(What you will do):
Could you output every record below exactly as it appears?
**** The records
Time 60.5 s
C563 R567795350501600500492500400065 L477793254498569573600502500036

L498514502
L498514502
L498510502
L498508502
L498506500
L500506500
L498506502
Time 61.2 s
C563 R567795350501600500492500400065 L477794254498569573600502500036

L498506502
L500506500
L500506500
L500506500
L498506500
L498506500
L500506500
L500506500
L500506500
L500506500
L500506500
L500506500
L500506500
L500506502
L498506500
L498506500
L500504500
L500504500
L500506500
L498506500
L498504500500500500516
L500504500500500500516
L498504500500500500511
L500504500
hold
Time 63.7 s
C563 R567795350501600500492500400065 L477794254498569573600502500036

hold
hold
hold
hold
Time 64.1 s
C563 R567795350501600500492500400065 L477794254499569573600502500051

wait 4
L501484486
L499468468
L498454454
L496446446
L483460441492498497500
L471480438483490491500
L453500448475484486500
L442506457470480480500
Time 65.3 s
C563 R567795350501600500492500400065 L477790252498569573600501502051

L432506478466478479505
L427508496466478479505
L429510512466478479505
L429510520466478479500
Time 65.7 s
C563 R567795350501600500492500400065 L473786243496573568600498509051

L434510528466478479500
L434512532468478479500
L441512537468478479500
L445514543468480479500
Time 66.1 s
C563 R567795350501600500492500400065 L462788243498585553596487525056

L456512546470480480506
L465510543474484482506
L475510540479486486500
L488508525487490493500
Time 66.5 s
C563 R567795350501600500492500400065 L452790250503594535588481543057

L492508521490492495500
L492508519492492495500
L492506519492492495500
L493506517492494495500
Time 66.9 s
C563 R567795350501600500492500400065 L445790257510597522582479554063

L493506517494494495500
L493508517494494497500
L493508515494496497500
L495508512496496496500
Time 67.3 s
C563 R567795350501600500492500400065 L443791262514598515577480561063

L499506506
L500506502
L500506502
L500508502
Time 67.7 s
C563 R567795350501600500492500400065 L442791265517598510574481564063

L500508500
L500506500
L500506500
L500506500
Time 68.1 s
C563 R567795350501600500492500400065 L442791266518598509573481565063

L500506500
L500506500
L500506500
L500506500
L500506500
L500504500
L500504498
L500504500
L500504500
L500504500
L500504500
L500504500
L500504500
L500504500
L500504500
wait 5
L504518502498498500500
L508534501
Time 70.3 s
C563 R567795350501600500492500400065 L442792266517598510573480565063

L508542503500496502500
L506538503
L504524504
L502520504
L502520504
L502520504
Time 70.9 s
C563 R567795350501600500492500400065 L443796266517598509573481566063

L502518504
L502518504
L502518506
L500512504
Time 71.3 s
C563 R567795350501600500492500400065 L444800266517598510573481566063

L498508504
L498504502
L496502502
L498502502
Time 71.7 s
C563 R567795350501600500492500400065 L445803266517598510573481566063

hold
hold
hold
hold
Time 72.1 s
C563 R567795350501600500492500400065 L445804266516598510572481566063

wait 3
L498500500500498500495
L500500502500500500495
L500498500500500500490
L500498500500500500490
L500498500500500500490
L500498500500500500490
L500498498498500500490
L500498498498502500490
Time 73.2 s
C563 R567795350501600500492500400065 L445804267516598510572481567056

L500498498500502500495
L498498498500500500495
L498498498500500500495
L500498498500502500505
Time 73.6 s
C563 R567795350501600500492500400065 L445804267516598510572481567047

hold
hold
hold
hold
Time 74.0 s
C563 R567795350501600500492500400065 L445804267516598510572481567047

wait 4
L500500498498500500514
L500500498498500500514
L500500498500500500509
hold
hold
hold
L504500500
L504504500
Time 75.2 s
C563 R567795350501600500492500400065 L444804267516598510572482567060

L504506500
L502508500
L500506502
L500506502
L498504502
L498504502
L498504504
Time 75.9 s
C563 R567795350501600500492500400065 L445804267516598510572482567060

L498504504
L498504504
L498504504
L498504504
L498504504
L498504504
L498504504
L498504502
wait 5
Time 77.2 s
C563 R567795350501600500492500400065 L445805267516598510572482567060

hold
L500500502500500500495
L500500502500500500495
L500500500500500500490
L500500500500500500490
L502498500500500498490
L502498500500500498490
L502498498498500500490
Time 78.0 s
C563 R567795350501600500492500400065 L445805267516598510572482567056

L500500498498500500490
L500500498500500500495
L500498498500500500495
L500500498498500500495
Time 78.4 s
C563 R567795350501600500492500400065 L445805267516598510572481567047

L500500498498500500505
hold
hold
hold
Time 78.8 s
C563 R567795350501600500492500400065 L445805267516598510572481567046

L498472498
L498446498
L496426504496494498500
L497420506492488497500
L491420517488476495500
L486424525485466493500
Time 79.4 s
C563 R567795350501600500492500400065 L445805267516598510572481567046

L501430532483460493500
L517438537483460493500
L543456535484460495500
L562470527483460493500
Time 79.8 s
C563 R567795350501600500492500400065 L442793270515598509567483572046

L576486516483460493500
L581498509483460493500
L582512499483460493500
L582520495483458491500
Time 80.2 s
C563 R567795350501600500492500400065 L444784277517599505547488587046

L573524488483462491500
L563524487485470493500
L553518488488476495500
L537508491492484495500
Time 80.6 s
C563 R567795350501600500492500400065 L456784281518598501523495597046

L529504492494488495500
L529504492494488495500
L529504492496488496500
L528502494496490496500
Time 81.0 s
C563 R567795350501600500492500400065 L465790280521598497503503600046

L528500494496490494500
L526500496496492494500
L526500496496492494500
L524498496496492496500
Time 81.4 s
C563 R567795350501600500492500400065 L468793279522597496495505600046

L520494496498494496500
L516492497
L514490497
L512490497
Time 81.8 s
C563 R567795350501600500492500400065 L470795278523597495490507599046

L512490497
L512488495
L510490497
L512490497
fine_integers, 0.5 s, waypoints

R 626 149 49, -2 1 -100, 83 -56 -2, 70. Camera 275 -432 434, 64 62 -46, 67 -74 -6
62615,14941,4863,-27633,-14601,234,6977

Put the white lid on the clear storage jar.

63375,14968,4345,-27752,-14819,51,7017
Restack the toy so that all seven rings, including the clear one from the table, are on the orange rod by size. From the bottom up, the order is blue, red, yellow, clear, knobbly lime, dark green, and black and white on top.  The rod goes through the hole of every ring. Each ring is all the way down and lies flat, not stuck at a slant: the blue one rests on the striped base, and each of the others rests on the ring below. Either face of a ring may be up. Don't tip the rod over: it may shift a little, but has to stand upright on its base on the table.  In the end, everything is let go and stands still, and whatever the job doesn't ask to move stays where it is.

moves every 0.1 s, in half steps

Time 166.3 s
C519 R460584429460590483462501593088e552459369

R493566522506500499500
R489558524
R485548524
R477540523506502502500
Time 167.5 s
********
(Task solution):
Time 60.5 s
C563 R567795350501600500492500400065 L477793254498569573600502500036

L498514502
L498514502
L498510502
L498508502
L498506500
L500506500
L498506502
Time 61.2 s
C563 R567795350501600500492500400065 L477794254498569573600502500036

L498506502
L500506500
L500506500
L500506500
L498506500
L498506500
L500506500
L500506500
L500506500
L500506500
L500506500
L500506500
L500506500
L500506502
L498506500
L498506500
L500504500
L500504500
L500506500
L498506500
L498504500500500500516
L500504500500500500516
L498504500500500500511
L500504500
hold
Time 63.7 s
C563 R567795350501600500492500400065 L477794254498569573600502500036

hold
hold
hold
hold
Time 64.1 s
C563 R567795350501600500492500400065 L477794254499569573600502500051

wait 4
L501484486
L499468468
L498454454
L496446446
L483460441492498497500
L471480438483490491500
L453500448475484486500
L442506457470480480500
Time 65.3 s
C563 R567795350501600500492500400065 L477790252498569573600501502051

L432506478466478479505
L427508496466478479505
L429510512466478479505
L429510520466478479500
Time 65.7 s
C563 R567795350501600500492500400065 L473786243496573568600498509051

L434510528466478479500
L434512532468478479500
L441512537468478479500
L445514543468480479500
Time 66.1 s
C563 R567795350501600500492500400065 L462788243498585553596487525056

L456512546470480480506
L465510543474484482506
L475510540479486486500
L488508525487490493500
Time 66.5 s
C563 R567795350501600500492500400065 L452790250503594535588481543057

L492508521490492495500
L492508519492492495500
L492506519492492495500
L493506517492494495500
Time 66.9 s
C563 R567795350501600500492500400065 L445790257510597522582479554063

L493506517494494495500
L493508517494494497500
L493508515494496497500
L495508512496496496500
Time 67.3 s
C563 R567795350501600500492500400065 L443791262514598515577480561063

L499506506
L500506502
L500506502
L500508502
Time 67.7 s
C563 R567795350501600500492500400065 L442791265517598510574481564063

L500508500
L500506500
L500506500
L500506500
Time 68.1 s
C563 R567795350501600500492500400065 L442791266518598509573481565063

L500506500
L500506500
L500506500
L500506500
L500506500
L500504500
L500504498
L500504500
L500504500
L500504500
L500504500
L500504500
L500504500
L500504500
L500504500
wait 5
L504518502498498500500
L508534501
Time 70.3 s
C563 R567795350501600500492500400065 L442792266517598510573480565063

L508542503500496502500
L506538503
L504524504
L502520504
L502520504
L502520504
Time 70.9 s
C563 R567795350501600500492500400065 L443796266517598509573481566063

L502518504
L502518504
L502518506
L500512504
Time 71.3 s
C563 R567795350501600500492500400065 L444800266517598510573481566063

L498508504
L498504502
L496502502
L498502502
Time 71.7 s
C563 R567795350501600500492500400065 L445803266517598510573481566063

hold
hold
hold
hold
Time 72.1 s
C563 R567795350501600500492500400065 L445804266516598510572481566063

wait 3
L498500500500498500495
L500500502500500500495
L500498500500500500490
L500498500500500500490
L500498500500500500490
L500498500500500500490
L500498498498500500490
L500498498498502500490
Time 73.2 s
C563 R567795350501600500492500400065 L445804267516598510572481567056

L500498498500502500495
L498498498500500500495
L498498498500500500495
L500498498500502500505
Time 73.6 s
C563 R567795350501600500492500400065 L445804267516598510572481567047

hold
hold
hold
hold
Time 74.0 s
C563 R567795350501600500492500400065 L445804267516598510572481567047

wait 4
L500500498498500500514
L500500498498500500514
L500500498500500500509
hold
hold
hold
L504500500
L504504500
Time 75.2 s
C563 R567795350501600500492500400065 L444804267516598510572482567060

L504506500
L502508500
L500506502
L500506502
L498504502
L498504502
L498504504
Time 75.9 s
C563 R567795350501600500492500400065 L445804267516598510572482567060

L498504504
L498504504
L498504504
L498504504
L498504504
L498504504
L498504504
L498504502
wait 5
Time 77.2 s
C563 R567795350501600500492500400065 L445805267516598510572482567060

hold
L500500502500500500495
L500500502500500500495
L500500500500500500490
L500500500500500500490
L502498500500500498490
L502498500500500498490
L502498498498500500490
Time 78.0 s
C563 R567795350501600500492500400065 L445805267516598510572482567056

L500500498498500500490
L500500498500500500495
L500498498500500500495
L500500498498500500495
Time 78.4 s
C563 R567795350501600500492500400065 L445805267516598510572481567047

L500500498498500500505
hold
hold
hold
Time 78.8 s
C563 R567795350501600500492500400065 L445805267516598510572481567046

L498472498
L498446498
L496426504496494498500
L497420506492488497500
L491420517488476495500
L486424525485466493500
Time 79.4 s
C563 R567795350501600500492500400065 L445805267516598510572481567046

L501430532483460493500
L517438537483460493500
L543456535484460495500
L562470527483460493500
Time 79.8 s
C563 R567795350501600500492500400065 L442793270515598509567483572046

L576486516483460493500
L581498509483460493500
L582512499483460493500
L582520495483458491500
Time 80.2 s
C563 R567795350501600500492500400065 L444784277517599505547488587046

L573524488483462491500
L563524487485470493500
L553518488488476495500
L537508491492484495500
Time 80.6 s
C563 R567795350501600500492500400065 L456784281518598501523495597046

L529504492494488495500
L529504492494488495500
L529504492496488496500
L528502494496490496500
Time 81.0 s
C563 R567795350501600500492500400065 L465790280521598497503503600046

L528500494496490494500
L526500496496492494500
L526500496496492494500
L524498496496492496500
Time 81.4 s
C563 R567795350501600500492500400065 L468793279522597496495505600046

L520494496498494496500
L516492497
L514490497
L512490497
Time 81.8 s
C563 R567795350501600500492500400065 L470795278523597495490507599046

L512490497
L512488495
L510490497
L512490497
fine_integers, 0.5 s, waypoints

R 626 149 49, -2 1 -100, 83 -56 -2, 70. Camera 275 -432 434, 64 62 -46, 67 -74 -6
62615,14941,4863,-27633,-14601,234,6977

Put the white lid on the clear storage jar.

63375,14968,4345,-27752,-14819,51,7017
Restack the toy so that all seven rings, including the clear one from the table, are on the orange rod by size. From the bottom up, the order is blue, red, yellow, clear, knobbly lime, dark green, and black and white on top.  The rod goes through the hole of every ring. Each ring is all the way down and lies flat, not stuck at a slant: the blue one rests on the striped base, and each of the others rests on the ring below. Either face of a ring may be up. Don't tip the rod over: it may shift a little, but has to stand upright on its base on the table.  In the end, everything is let go and stands still, and whatever the job doesn't ask to move stays where it is.

moves every 0.1 s, in half steps

Time 166.3 s
C519 R460584429460590483462501593088e552459369

R493566522506500499500
R489558524
R485548524
R477540523506502502500
Time 167.5 s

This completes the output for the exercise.